Published: 5 January 2011

Abstract

Background

The rat hybridoma cell line YB2/0 appears a good candidate for the large-scale production of low fucose recombinant mAbs due to its lower expression of fut8 gene than other commonly used rodent cell lines. However, important variations of the fucose content of recombinant mAbs are observed in production culture conditions. To improve our knowledge on the YB2/0 fucosylation capacity, we have cloned and characterized the rat fut8 gene.

Results

The cDNAs encoding the rat α1,6-fucosyltransferase (FucT VIII) were cloned from YB2/0 cells by polymerase chain reaction-based and 5' RNA-Ligase-Mediated RACE methods. The cDNAs contain an open reading frame of 1728 bp encoding a 575 amino acid sequence showing 94% and 88% identity to human and pig orthologs, respectively. The recombinant protein expressed in COS-7 cells exhibits a α1,6-fucosyltransferase activity toward human asialo-agalacto-apotransferrin. The rat fut8 gene is located on chromosome 6 q and spans over 140 kbp.
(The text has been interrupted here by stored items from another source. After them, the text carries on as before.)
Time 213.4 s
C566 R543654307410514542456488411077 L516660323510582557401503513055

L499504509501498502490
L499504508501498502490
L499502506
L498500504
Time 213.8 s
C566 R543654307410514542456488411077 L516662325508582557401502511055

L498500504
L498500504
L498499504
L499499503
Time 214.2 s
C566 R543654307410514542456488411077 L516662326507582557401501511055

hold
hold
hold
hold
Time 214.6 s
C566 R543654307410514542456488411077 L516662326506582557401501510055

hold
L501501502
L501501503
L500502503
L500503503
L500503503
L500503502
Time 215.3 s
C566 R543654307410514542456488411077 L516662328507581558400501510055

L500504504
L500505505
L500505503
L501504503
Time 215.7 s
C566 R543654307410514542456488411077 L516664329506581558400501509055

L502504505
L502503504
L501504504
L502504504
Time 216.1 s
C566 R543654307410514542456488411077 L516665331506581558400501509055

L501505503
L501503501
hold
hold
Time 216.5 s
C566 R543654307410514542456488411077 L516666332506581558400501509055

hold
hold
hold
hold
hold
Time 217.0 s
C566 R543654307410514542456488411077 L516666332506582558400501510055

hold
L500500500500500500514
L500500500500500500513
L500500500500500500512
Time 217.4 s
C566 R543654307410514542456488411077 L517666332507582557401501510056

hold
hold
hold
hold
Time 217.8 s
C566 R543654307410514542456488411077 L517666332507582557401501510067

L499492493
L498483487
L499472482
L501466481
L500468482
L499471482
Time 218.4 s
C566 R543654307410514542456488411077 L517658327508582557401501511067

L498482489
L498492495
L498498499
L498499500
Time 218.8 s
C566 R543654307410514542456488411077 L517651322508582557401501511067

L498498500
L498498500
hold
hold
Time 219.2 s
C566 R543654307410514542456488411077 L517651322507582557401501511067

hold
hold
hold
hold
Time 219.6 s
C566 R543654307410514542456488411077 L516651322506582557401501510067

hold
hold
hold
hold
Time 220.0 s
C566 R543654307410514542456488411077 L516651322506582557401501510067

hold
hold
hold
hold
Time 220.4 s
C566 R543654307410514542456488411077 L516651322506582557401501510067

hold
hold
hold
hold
It contains 9 coding exons and four 5'-untranslated exons. FISH analysis shows a heterogeneous copy number of fut8 in YB2/0 nuclei with 2.8 ± 1.4 mean copy number. The YB2/0 fut8 gene is expressed as two main transcripts that differ in the first untranslated exon by the usage of distinct promoters and alternative splicing. Luciferase assays allow defining the minimal promoting regions governing the initiation of the two transcripts, which are differentially expressed in YB2/0 as shown by duplex Taqman QPCR analysis. Bioinformatics analysis of the minimal promoter regions upstream exons E-2 and E-3, governing the transcription of T1 and T2 transcripts, respectively, evidenced several consensus sequences for potential transcriptional repressors. Transient transfections of Rat2 cells with transcription factor expression vectors allowed identifying KLF15 as a putative repressor of T1 transcript in Rat2 cells.

Conclusion

Altogether, these data contribute to a better knowledge of fut8 expression in YB2/0 that will be useful to better control the fucosylation of recombinant mAbs produced in these cells.